Robert Charles and his friend are sitting out in front of house when they are accosted by three officers. His friend submits to the unwarranted arrest while Robert fights back and flees the scene. What follows is a citywide manhunt that results in the death of Robert Charles and a dozen police officers and citizens. As a result of this bloodshed mobs form around New Orleans killing innocent black people indiscriminately.
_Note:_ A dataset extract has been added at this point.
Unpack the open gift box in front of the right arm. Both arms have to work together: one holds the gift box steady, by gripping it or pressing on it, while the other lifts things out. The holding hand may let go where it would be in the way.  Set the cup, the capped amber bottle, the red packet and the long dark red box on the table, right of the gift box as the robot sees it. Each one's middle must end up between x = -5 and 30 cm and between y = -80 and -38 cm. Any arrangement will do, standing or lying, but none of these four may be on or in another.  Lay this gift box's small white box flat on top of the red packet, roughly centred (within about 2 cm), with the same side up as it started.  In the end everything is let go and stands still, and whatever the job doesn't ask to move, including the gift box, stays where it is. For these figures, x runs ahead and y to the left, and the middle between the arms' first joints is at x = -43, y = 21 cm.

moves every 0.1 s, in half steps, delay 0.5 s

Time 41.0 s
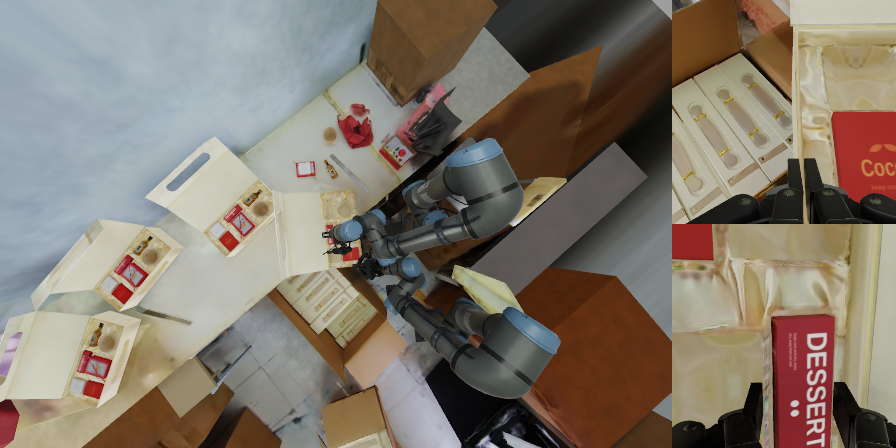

Ida B. Wells-Barnett crafts a patchwork of local news articles and interviews to paint the terrible scene. Learn from the past by picking up Mob Rule in New Orleans.

 

free audiobook download: https://librivox.org/mob-rule-in-new-orleans-by-ida-b-wells-barnett/

free ebook download: http://www.gutenberg.org/ebooks/14976

Ten Days in a Mad-house by Nellie Bly (1887)

This expose is at times absolutely heartbreaking. We follow Nelly Bly as she goes undercover in an insane asylum. Getting in is troublingly easy. Once she is inside it becomes all the more curious. “But here let me say one thing: From the moment I entered the insane ward on the Island, I made no attempt to keep up the assumed role of insanity.” To think that this asylum gave its patients no real opportunity to prove or improve there sanity. Each patient has a unique story to tell. Step inside an asylum by reading Ten Days in a Mad-house.